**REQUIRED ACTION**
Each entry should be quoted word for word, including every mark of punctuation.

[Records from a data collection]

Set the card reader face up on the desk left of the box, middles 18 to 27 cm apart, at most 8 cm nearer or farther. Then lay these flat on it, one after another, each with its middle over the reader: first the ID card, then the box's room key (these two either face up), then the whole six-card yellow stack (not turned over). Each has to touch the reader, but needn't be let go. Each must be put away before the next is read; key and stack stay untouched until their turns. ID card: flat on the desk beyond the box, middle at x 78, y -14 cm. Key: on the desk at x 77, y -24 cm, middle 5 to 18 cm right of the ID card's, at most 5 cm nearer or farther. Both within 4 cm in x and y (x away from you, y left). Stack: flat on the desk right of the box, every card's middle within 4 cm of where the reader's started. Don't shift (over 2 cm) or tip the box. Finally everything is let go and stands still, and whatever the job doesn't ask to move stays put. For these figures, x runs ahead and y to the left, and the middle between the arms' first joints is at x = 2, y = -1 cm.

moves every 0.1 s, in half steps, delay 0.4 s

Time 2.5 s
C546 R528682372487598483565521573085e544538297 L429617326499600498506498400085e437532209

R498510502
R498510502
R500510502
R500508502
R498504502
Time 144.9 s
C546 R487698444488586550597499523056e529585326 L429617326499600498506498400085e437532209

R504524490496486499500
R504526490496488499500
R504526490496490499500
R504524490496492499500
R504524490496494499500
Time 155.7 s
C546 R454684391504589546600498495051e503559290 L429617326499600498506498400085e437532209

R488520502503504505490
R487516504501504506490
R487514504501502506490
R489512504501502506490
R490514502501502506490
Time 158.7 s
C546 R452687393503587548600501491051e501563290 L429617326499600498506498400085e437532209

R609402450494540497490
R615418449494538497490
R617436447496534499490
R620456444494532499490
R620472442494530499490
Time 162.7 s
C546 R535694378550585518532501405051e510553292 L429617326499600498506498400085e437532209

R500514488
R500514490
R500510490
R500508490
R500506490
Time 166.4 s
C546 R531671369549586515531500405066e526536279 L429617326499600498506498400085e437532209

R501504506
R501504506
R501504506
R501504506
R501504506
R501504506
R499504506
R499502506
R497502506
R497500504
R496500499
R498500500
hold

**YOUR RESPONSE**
Set the card reader face up on the desk left of the box, middles 18 to 27 cm apart, at most 8 cm nearer or farther. Then lay these flat on it, one after another, each with its middle over the reader: first the ID card, then the box's room key (these two either face up), then the whole six-card yellow stack (not turned over). Each has to touch the reader, but needn't be let go. Each must be put away before the next is read; key and stack stay untouched until their turns. ID card: flat on the desk beyond the box, middle at x 78, y -14 cm. Key: on the desk at x 77, y -24 cm, middle 5 to 18 cm right of the ID card's, at most 5 cm nearer or farther. Both within 4 cm in x and y (x away from you, y left). Stack: flat on the desk right of the box, every card's middle within 4 cm of where the reader's started. Don't shift (over 2 cm) or tip the box. Finally everything is let go and stands still, and whatever the job doesn't ask to move stays put. For these figures, x runs ahead and y to the left, and the middle between the arms' first joints is at x = 2, y = -1 cm.

moves every 0.1 s, in half steps, delay 0.4 s

Time 2.5 s
C546 R528682372487598483565521573085e544538297 L429617326499600498506498400085e437532209

R498510502
R498510502
R500510502
R500508502
R498504502
Time 144.9 s
C546 R487698444488586550597499523056e529585326 L429617326499600498506498400085e437532209

R504524490496486499500
R504526490496488499500
R504526490496490499500
R504524490496492499500
R504524490496494499500
Time 155.7 s
C546 R454684391504589546600498495051e503559290 L429617326499600498506498400085e437532209

R488520502503504505490
R487516504501504506490
R487514504501502506490
R489512504501502506490
R490514502501502506490
Time 158.7 s
C546 R452687393503587548600501491051e501563290 L429617326499600498506498400085e437532209

R609402450494540497490
R615418449494538497490
R617436447496534499490
R620456444494532499490
R620472442494530499490
Time 162.7 s
C546 R535694378550585518532501405051e510553292 L429617326499600498506498400085e437532209

R500514488
R500514490
R500510490
R500508490
R500506490
Time 166.4 s
C546 R531671369549586515531500405066e526536279 L429617326499600498506498400085e437532209

R501504506
R501504506
R501504506
R501504506
R501504506
R501504506
R499504506
R499502506
R497502506
R497500504
R496500499
R498500500
hold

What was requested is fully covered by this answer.